Plaintiff testified that she was "quite distraught" by the presence of the stuffed gorilla and immediately made known that she wanted it removed. Plaintiff testified that the five-foot tall gorilla was clearly visible to the entire office. She stated that during the three weeks the stuffed gorilla remained on the wall, co-workers stopped by and looked at it and laughed and left notes on the stuffed animal. Plaintiff testified that she was humiliated, embarrassed, angry, and hurt that the stuffed gorilla appeared and was not removed even after she complained. She stated that she felt ostracized and emotionally upset, and that she sought mental health treatment as a result.

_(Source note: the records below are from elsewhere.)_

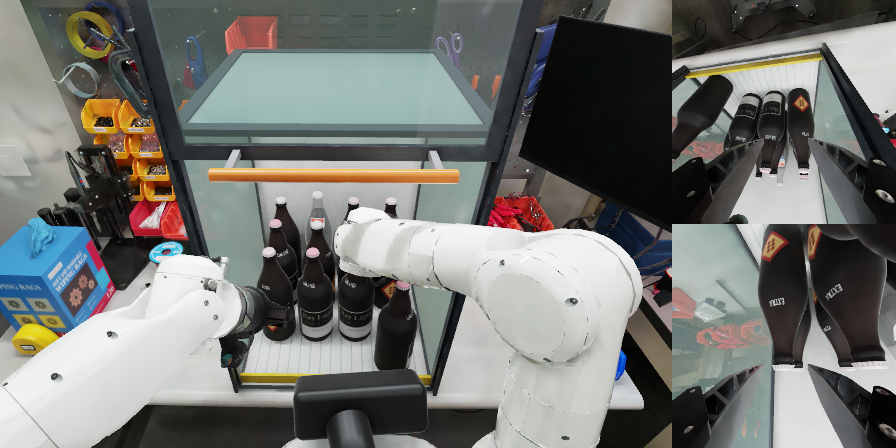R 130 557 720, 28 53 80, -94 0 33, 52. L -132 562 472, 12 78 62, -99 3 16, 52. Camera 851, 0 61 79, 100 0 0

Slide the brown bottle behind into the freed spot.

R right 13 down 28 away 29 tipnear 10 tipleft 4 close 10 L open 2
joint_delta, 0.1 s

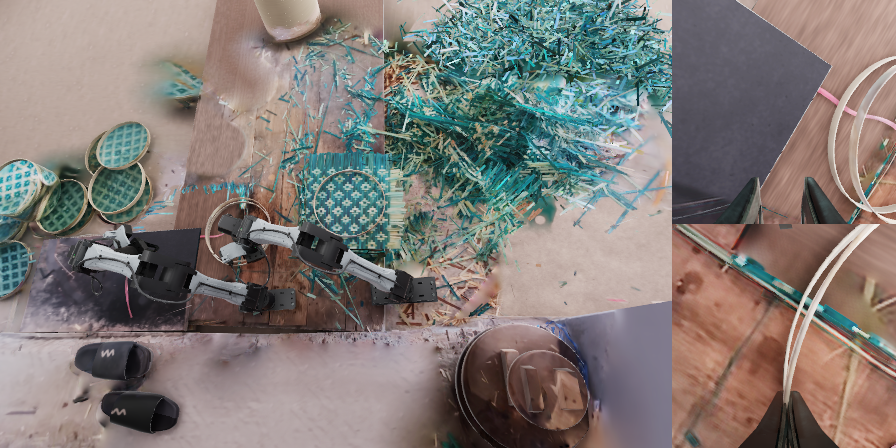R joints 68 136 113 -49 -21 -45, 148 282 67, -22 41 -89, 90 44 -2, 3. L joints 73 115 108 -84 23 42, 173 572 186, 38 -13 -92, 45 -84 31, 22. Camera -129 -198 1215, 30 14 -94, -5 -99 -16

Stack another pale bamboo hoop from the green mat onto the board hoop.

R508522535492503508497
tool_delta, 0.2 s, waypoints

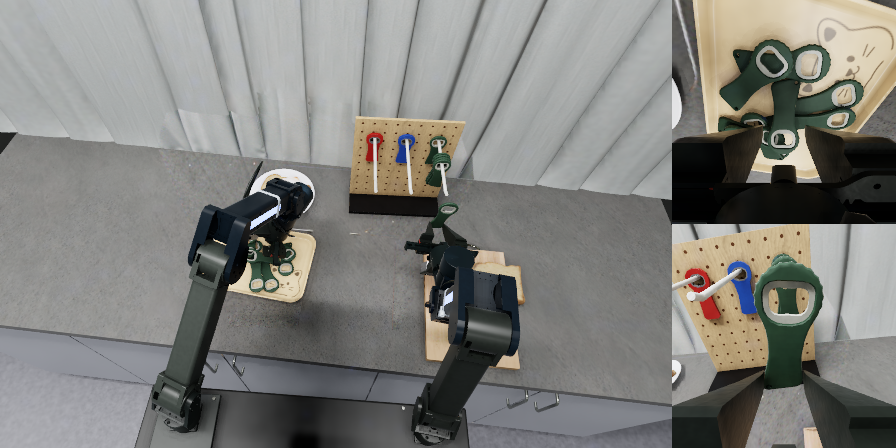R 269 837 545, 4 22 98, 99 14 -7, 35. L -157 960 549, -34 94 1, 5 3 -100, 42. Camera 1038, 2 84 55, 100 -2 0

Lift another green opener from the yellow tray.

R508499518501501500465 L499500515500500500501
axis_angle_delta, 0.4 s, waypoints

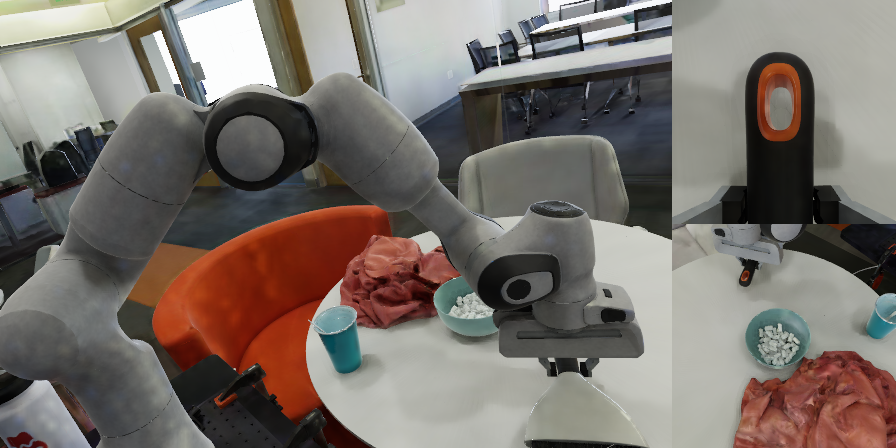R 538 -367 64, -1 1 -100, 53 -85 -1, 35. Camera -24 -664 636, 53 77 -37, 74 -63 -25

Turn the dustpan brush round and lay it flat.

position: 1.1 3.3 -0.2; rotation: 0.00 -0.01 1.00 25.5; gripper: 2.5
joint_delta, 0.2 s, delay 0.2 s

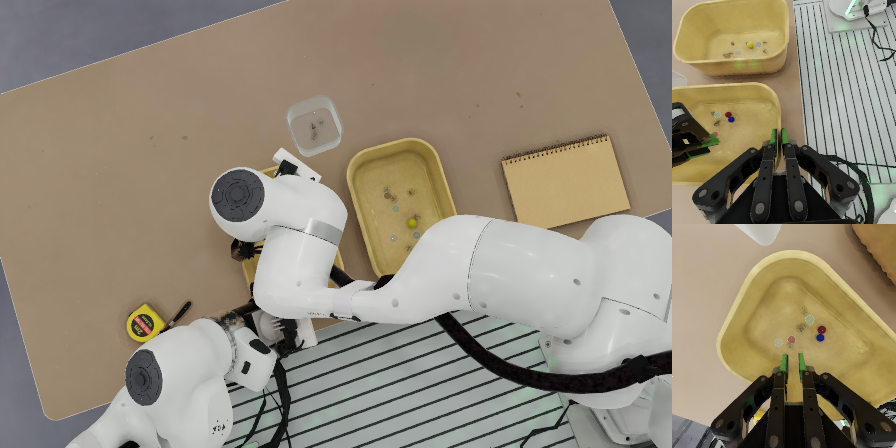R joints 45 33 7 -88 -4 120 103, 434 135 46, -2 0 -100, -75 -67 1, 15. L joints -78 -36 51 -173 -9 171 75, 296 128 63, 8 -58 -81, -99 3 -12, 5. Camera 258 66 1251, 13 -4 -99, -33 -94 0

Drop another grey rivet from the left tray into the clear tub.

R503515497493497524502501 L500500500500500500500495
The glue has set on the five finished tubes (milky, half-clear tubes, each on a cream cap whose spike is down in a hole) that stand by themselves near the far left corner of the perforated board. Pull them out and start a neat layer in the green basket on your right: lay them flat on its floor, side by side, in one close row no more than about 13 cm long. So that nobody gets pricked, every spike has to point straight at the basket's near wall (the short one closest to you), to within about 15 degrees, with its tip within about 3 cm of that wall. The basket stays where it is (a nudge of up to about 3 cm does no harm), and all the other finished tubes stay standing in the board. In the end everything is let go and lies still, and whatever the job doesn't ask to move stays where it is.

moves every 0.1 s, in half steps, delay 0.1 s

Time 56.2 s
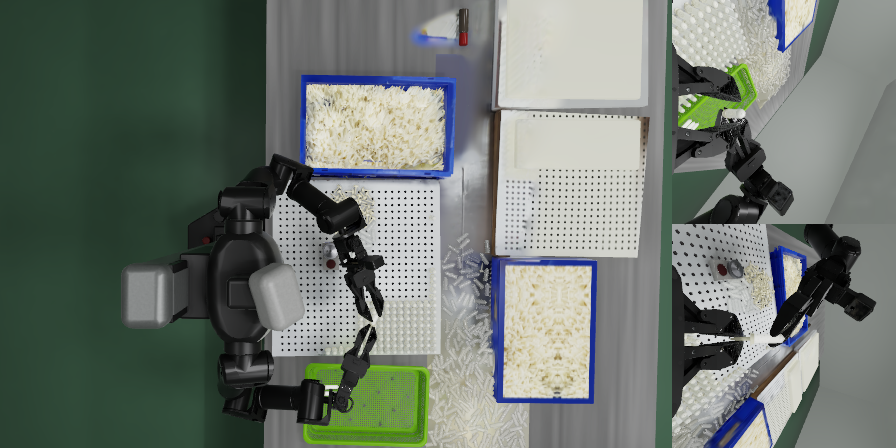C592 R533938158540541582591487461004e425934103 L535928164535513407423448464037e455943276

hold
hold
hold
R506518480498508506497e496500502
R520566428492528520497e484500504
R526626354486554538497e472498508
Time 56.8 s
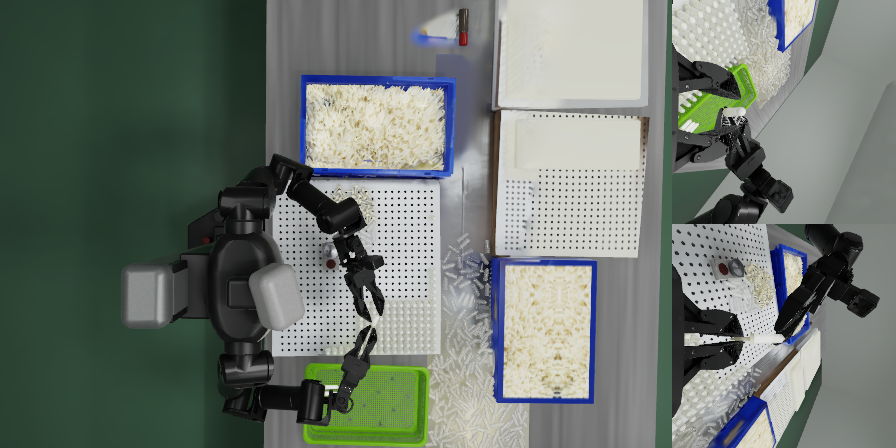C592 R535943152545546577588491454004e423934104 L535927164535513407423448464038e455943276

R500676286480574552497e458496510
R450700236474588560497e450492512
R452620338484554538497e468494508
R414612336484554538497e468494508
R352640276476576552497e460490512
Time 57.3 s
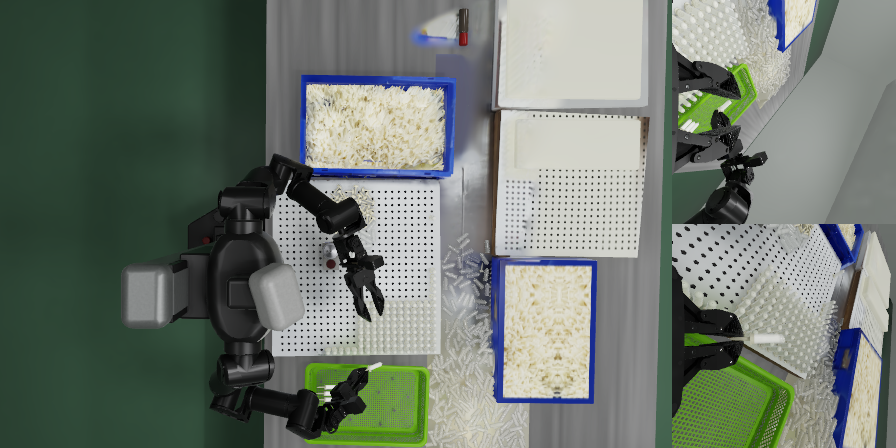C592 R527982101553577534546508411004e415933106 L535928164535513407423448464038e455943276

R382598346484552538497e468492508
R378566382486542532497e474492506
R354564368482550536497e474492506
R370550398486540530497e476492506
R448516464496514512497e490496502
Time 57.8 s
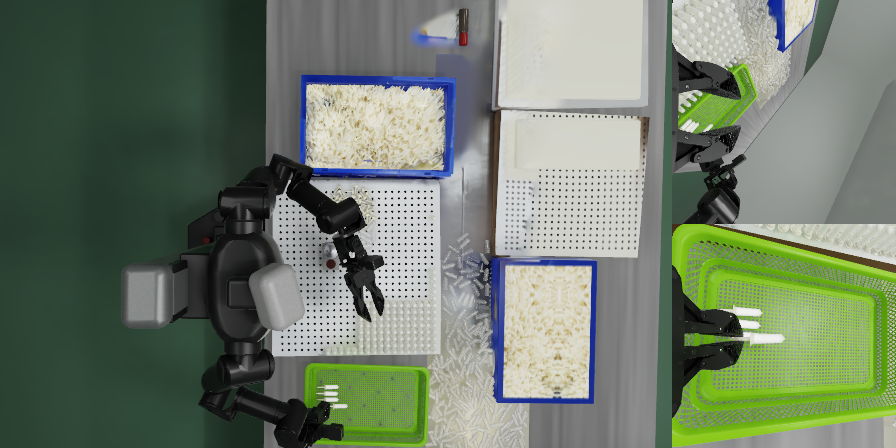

Plaintiff commenced this suit on September 28, 2010, alleging a claim of race-based discrimination contrary to MCL 37.2202 of the ELCRA. Plaintiff alleged that certain of DHS' "management employees" denied her opportunities for promotions, "working out of class positions," and training opportunities because of her race. Plaintiff requested lost wages, benefits, pain and suffering, and requested an order "[p]romoting plaintiff to the highest position plaintiff was denied as a proximate cause of defendant's employees' discriminatory actions. . . ."
At trial, James Newsom testified as an adverse witness for plaintiff and as a representative of DHS for the defense. He testified that he thought very highly of plaintiff and actively assisted her in getting hired at DHS; he also actively facilitated her move out of her department and into his unit when plaintiff began having difficulties with her supervisor. Newsom indicated that plaintiff was a capable and well-liked employee. Newsom testified that his department closely reviewed hiring decisions for potential discrimination problems, and he found no evidence that plaintiff was wrongly denied any promotions or wrongly screened out for interviews by DHS because of her race.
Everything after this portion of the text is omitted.